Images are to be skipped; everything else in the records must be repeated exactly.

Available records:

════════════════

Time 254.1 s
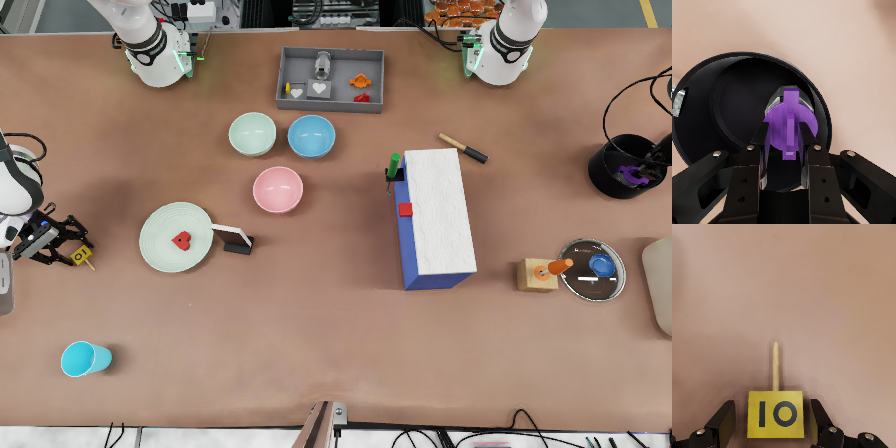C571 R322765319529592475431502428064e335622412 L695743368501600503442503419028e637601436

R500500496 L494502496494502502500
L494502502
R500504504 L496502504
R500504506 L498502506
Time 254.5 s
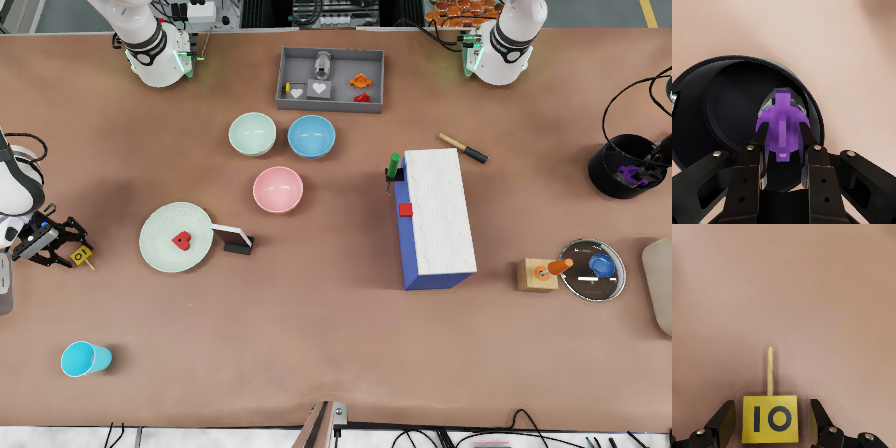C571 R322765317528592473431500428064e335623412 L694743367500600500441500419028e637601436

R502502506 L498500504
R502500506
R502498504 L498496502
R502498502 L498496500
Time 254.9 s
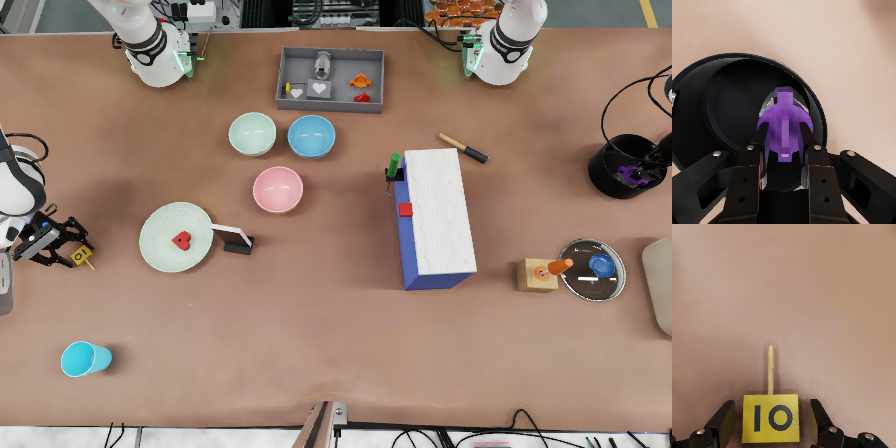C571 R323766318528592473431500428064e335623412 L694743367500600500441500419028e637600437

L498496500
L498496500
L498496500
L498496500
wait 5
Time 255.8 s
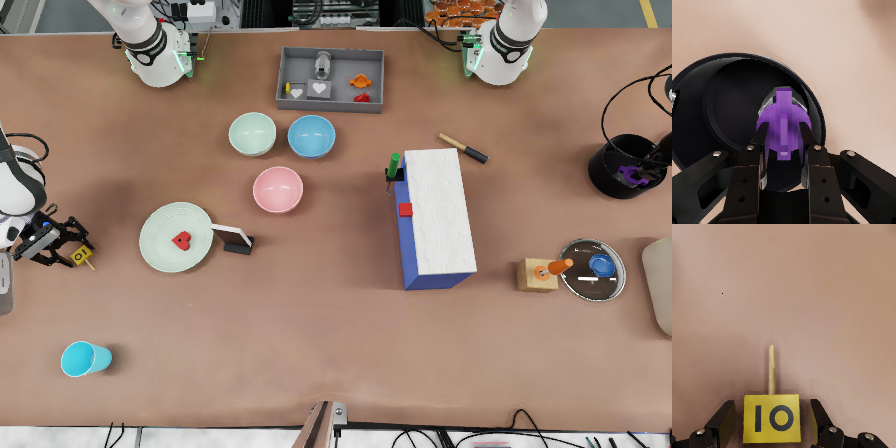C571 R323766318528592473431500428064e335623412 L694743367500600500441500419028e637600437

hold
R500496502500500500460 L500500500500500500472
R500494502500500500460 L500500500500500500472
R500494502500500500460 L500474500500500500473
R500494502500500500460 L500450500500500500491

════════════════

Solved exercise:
Time 254.1 s
C571 R322765319529592475431502428064e335622412 L695743368501600503442503419028e637601436

R500500496 L494502496494502502500
L494502502
R500504504 L496502504
R500504506 L498502506
Time 254.5 s
C571 R322765317528592473431500428064e335623412 L694743367500600500441500419028e637601436

R502502506 L498500504
R502500506
R502498504 L498496502
R502498502 L498496500
Time 254.9 s
C571 R323766318528592473431500428064e335623412 L694743367500600500441500419028e637600437

L498496500
L498496500
L498496500
L498496500
wait 5
Time 255.8 s
C571 R323766318528592473431500428064e335623412 L694743367500600500441500419028e637600437

hold
R500496502500500500460 L500500500500500500472
R500494502500500500460 L500500500500500500472
R500494502500500500460 L500474500500500500473
R500494502500500500460 L500450500500500500491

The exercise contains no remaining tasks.